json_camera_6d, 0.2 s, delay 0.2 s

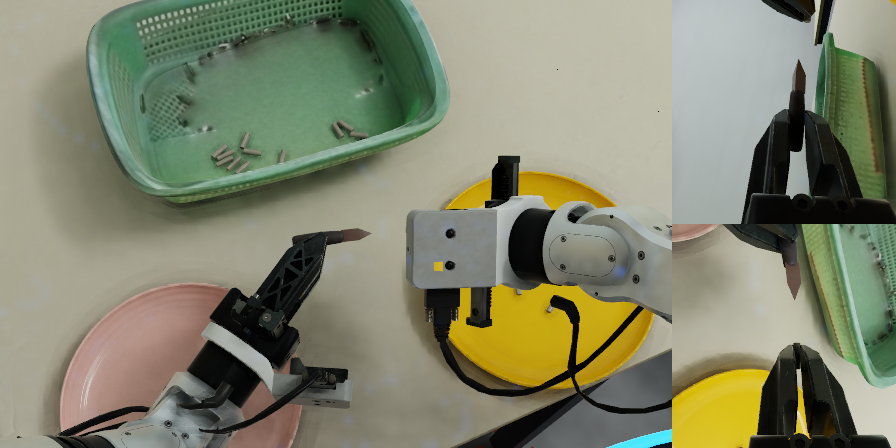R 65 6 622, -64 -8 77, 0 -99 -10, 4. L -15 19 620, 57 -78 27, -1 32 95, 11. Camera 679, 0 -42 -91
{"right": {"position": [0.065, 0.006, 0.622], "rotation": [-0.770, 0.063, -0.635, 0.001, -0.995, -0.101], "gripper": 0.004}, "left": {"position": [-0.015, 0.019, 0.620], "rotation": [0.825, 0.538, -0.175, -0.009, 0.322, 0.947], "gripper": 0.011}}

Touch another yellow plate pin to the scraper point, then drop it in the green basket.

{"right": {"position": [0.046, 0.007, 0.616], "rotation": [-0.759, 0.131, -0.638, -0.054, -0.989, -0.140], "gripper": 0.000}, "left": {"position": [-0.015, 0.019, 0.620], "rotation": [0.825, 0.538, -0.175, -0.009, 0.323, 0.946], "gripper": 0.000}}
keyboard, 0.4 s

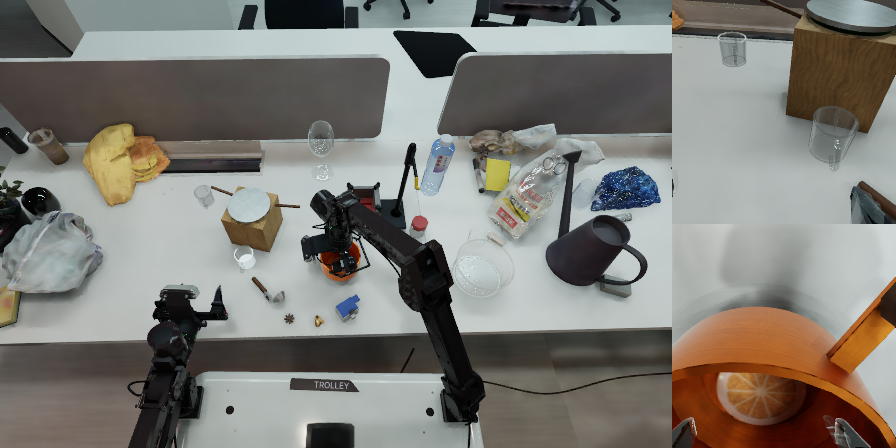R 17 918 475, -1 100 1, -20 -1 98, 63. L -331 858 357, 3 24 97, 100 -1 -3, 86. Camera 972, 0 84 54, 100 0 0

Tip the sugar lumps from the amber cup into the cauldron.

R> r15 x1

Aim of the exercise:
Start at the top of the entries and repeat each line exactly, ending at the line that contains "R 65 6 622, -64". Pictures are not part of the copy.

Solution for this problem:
json_camera_6d, 0.2 s, delay 0.2 s

R 65 6 622, -64 -8 77, 0 -99 -10, 4. L -15 19 620, 57 -78 27, -1 32 95, 11. Camera 679, 0 -42 -91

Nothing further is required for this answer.